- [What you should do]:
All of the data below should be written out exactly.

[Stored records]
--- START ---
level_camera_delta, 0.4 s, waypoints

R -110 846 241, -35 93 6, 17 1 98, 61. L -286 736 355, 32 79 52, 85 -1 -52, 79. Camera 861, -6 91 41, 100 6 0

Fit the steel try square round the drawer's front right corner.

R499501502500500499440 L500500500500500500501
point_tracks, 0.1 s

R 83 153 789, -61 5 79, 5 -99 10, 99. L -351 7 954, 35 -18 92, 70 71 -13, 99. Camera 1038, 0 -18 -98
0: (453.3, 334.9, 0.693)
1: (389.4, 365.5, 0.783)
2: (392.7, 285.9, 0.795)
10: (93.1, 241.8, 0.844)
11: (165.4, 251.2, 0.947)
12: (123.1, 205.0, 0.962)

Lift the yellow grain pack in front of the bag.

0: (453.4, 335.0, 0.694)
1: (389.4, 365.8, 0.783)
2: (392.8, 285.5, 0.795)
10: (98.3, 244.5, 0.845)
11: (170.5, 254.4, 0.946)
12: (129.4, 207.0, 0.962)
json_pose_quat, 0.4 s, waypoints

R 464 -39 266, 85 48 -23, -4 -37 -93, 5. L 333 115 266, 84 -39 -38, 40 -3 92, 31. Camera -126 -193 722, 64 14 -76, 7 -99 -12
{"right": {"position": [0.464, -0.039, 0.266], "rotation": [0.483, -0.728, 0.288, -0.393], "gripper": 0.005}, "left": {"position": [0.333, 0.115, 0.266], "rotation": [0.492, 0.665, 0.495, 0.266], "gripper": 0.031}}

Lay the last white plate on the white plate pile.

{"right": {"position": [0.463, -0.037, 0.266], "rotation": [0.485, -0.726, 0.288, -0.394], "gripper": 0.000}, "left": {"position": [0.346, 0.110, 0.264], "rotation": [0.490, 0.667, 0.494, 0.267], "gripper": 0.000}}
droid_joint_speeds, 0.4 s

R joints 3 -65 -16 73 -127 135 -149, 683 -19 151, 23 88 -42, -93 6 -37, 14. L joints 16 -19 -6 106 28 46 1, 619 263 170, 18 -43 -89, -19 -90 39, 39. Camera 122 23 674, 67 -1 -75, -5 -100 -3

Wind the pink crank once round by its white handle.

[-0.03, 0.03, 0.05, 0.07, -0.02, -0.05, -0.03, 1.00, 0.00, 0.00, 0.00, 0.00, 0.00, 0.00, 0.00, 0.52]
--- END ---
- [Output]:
level_camera_delta, 0.4 s, waypoints

R -110 846 241, -35 93 6, 17 1 98, 61. L -286 736 355, 32 79 52, 85 -1 -52, 79. Camera 861, -6 91 41, 100 6 0

Fit the steel try square round the drawer's front right corner.

R499501502500500499440 L500500500500500500501
point_tracks, 0.1 s

R 83 153 789, -61 5 79, 5 -99 10, 99. L -351 7 954, 35 -18 92, 70 71 -13, 99. Camera 1038, 0 -18 -98
0: (453.3, 334.9, 0.693)
1: (389.4, 365.5, 0.783)
2: (392.7, 285.9, 0.795)
10: (93.1, 241.8, 0.844)
11: (165.4, 251.2, 0.947)
12: (123.1, 205.0, 0.962)

Lift the yellow grain pack in front of the bag.

0: (453.4, 335.0, 0.694)
1: (389.4, 365.8, 0.783)
2: (392.8, 285.5, 0.795)
10: (98.3, 244.5, 0.845)
11: (170.5, 254.4, 0.946)
12: (129.4, 207.0, 0.962)
json_pose_quat, 0.4 s, waypoints

R 464 -39 266, 85 48 -23, -4 -37 -93, 5. L 333 115 266, 84 -39 -38, 40 -3 92, 31. Camera -126 -193 722, 64 14 -76, 7 -99 -12
{"right": {"position": [0.464, -0.039, 0.266], "rotation": [0.483, -0.728, 0.288, -0.393], "gripper": 0.005}, "left": {"position": [0.333, 0.115, 0.266], "rotation": [0.492, 0.665, 0.495, 0.266], "gripper": 0.031}}

Lay the last white plate on the white plate pile.

{"right": {"position": [0.463, -0.037, 0.266], "rotation": [0.485, -0.726, 0.288, -0.394], "gripper": 0.000}, "left": {"position": [0.346, 0.110, 0.264], "rotation": [0.490, 0.667, 0.494, 0.267], "gripper": 0.000}}
droid_joint_speeds, 0.4 s

R joints 3 -65 -16 73 -127 135 -149, 683 -19 151, 23 88 -42, -93 6 -37, 14. L joints 16 -19 -6 106 28 46 1, 619 263 170, 18 -43 -89, -19 -90 39, 39. Camera 122 23 674, 67 -1 -75, -5 -100 -3

Wind the pink crank once round by its white handle.

[-0.03, 0.03, 0.05, 0.07, -0.02, -0.05, -0.03, 1.00, 0.00, 0.00, 0.00, 0.00, 0.00, 0.00, 0.00, 0.52]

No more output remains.